I also highly recommend both yoga and pilates for the ageing body.  Yoga I have done on and off for 20 years, but I'm doing it more regularly now, and really reaping the benefits in overall flexibility and lack of aches and pains (other than those I can attribute to a particular exercise session).  It's also done wonders for rehabbing my ankle.  Even physical therapists don't have exercises to strengthen ankles, but the balancing exercises (everything from Eagle Pose to Vasisthasana Pose) have really made my ankle much more stable and stronger. It's important to find a yoga teacher who doesn't push you to do things that are unsafe, but I can't say enough good about (safely done) yoga.

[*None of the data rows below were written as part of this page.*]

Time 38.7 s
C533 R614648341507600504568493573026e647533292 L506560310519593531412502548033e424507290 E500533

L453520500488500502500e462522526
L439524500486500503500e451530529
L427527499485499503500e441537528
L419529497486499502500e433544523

Pilates I am newer to.  I have been wanting to take it up for several years, but couldn't fit it into my schedule.  The first few times I said to the teacher "this really looks and feels like a medieval torture device" (her answer: "everyone says that"), but I've done about a dozen sessions now, and I can feel that it's doing a lot to strengthen my core, which is important for many things that "go south" as we age.   While I'm getting to a level that I find strenuous (Pilates instructors, or at least mine, start you out very gently, and it was only my progress from week to week that convinced me that this was really exercise), it never hurts (or at least isn't supposed to).

I'll keep posting on how this evolves.  Maybe a year from now I'll be a couch potato, but I doubt it. It doesn't hurt that I live in California, where I can do outdoor exercise year round.  And I'm doing my best to stay out of hospitals and other medical facilities -- starting this from near zero was damn hard, and I'd rather avoid doing that again.